Metastasis-initiating cells induce and exploit a fibroblast niche to fuel malignant colonization of the lungs

Metastatic colonization relies on interactions between disseminated cancer cells and the microenvironment in secondary organs. Here, we show that disseminated breast cancer cells evoke phenotypic changes in lung fibroblasts, forming a supportive metastatic niche.
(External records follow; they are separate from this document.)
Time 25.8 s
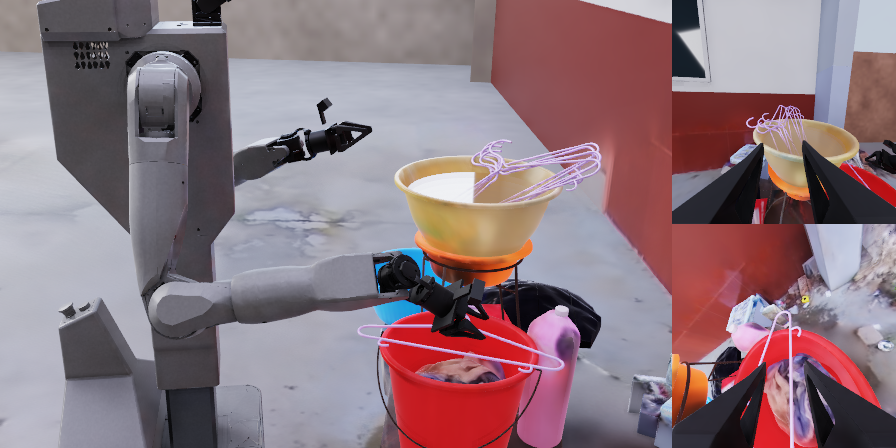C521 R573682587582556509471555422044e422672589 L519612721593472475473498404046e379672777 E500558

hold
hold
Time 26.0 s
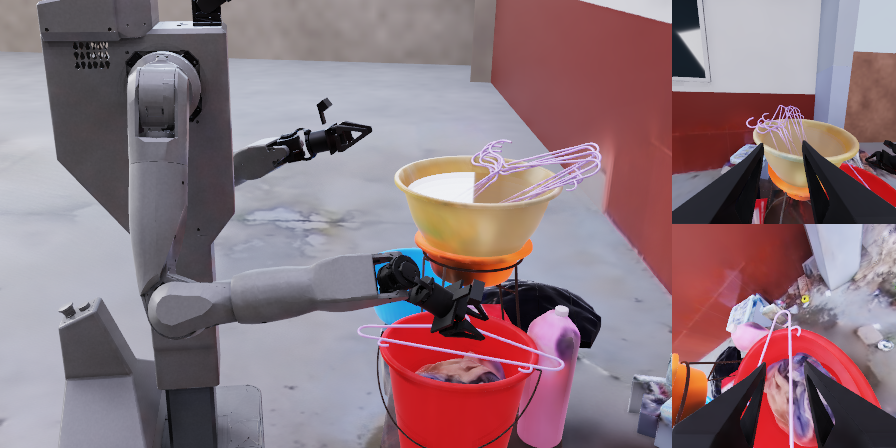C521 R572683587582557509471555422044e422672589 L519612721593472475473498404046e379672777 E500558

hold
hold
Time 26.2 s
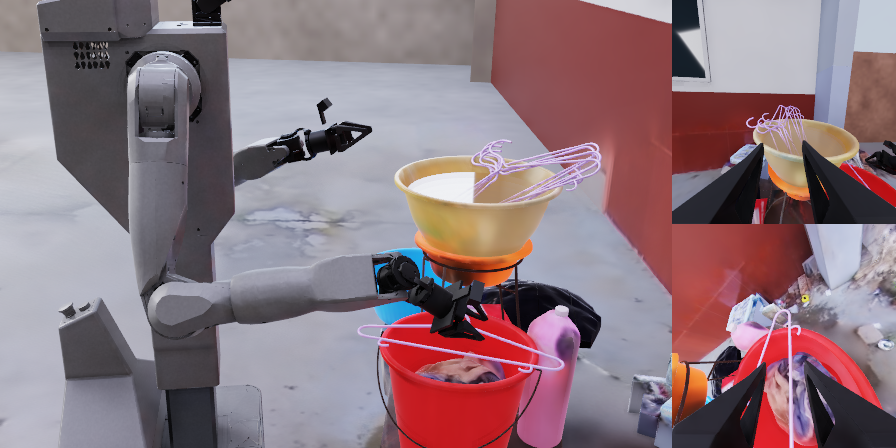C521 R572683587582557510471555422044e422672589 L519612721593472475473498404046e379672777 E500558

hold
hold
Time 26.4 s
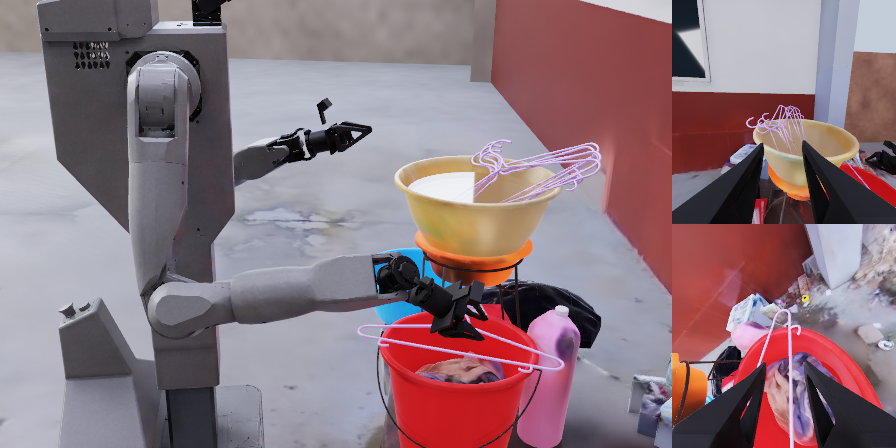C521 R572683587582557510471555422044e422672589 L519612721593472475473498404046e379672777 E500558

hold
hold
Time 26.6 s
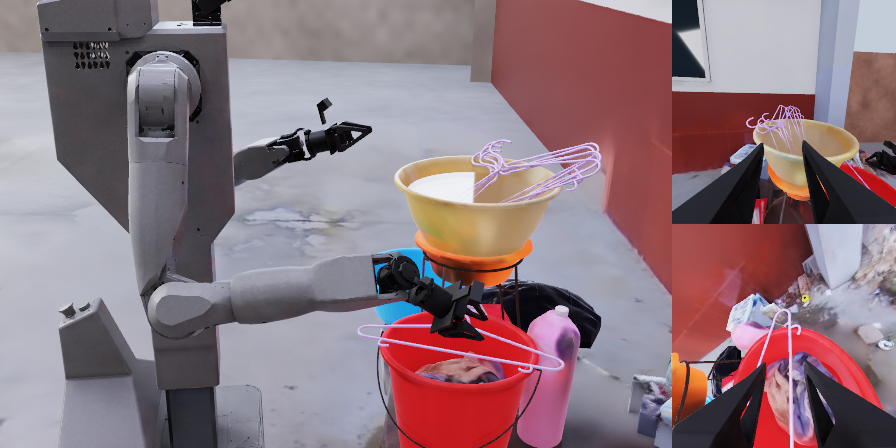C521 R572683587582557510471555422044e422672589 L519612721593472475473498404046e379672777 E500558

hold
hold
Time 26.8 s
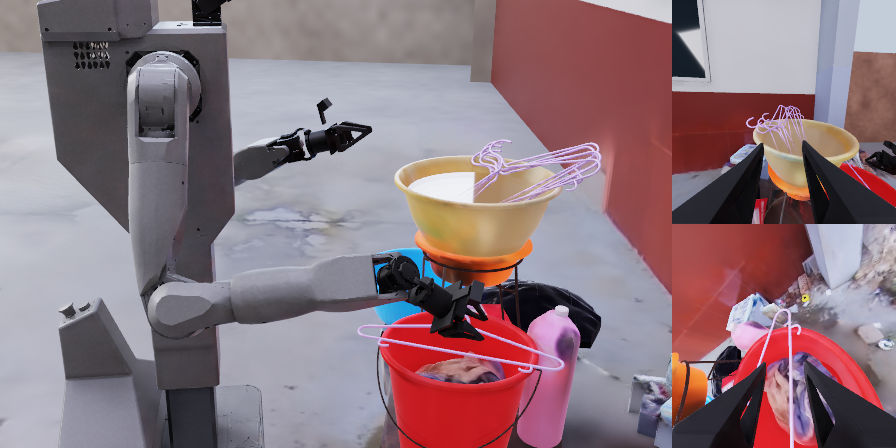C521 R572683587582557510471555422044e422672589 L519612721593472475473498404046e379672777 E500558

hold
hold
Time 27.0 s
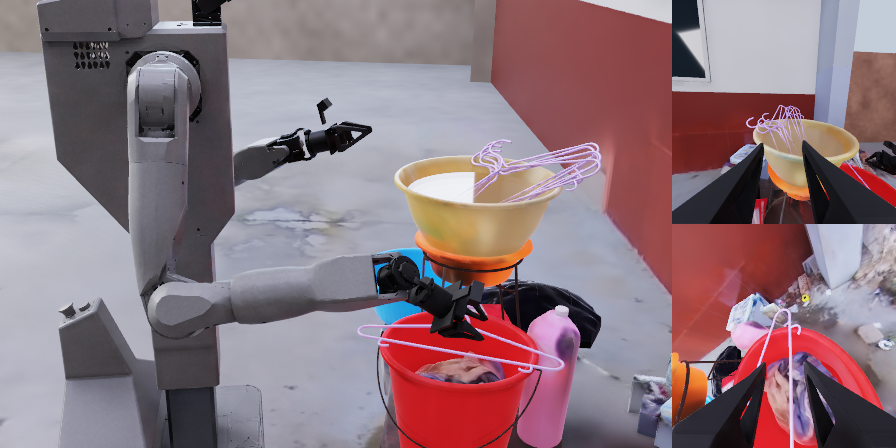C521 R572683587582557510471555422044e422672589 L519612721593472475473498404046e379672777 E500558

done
Colonization of the lungs confers an inflammatory phenotype in metastasis-associated fibroblasts. Specifically, IL-1 alpha and IL-1 beta secreted by breast cancer cells induce CXCL9 and CXCL10 production in lung fibroblasts via NF-kappa B signaling, fueling the growth of lung metastases. Notably, we find that the chemokine receptor CXCR3, that binds CXCL9/10, is specifically expressed in a small subset of breast cancer cells, which exhibits tumor-initiating ability when co-transplanted with fibroblasts and has high JNK signaling that drives IL-1 alpha/beta expression. Importantly, disruption of the intercellular JNK-IL-1-CXCL9/10-CXCR3 axis reduces metastatic colonization in xenograft and syngeneic mouse models. These data mechanistically demonstrate an essential role for the molecular crosstalk between breast cancer cells and their fibroblast niche in the progression of metastasis. How cancer cells engage the microenvironment to establish metastasis is poorly understood. Here, the authors show that CXCR3-expressing breast cancer cells secrete IL-1 to induce a paracrine crosstalk with fibroblasts in the lung, which involves CXCL9/10 production and results in colonization of the lung.